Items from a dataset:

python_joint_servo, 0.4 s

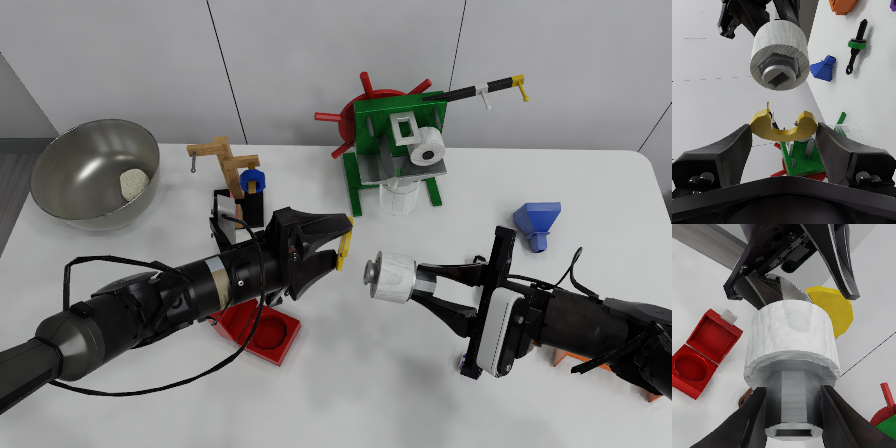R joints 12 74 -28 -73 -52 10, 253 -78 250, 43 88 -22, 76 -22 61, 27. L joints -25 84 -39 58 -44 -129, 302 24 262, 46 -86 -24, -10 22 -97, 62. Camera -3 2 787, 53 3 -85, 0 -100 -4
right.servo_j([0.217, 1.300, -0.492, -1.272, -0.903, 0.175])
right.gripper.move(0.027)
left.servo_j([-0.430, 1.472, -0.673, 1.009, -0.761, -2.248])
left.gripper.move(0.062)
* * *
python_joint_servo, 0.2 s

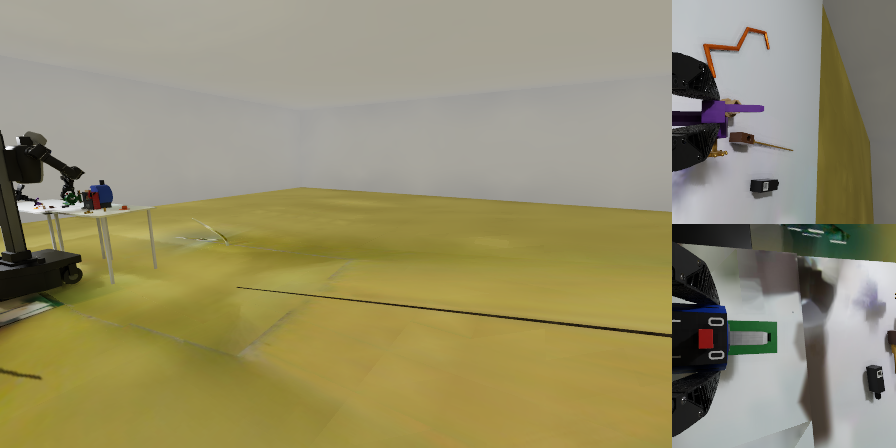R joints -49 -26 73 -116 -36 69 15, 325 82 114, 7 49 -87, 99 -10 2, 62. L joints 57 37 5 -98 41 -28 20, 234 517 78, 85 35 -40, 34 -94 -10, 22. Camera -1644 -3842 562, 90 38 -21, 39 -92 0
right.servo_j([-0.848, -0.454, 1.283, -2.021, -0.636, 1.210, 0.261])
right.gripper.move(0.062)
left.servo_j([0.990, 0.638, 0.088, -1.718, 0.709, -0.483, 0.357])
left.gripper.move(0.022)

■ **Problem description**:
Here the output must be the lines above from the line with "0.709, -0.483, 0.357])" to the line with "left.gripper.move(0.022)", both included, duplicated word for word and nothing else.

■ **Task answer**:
left.servo_j([0.990, 0.638, 0.088, -1.718, 0.709, -0.483, 0.357])
left.gripper.move(0.022)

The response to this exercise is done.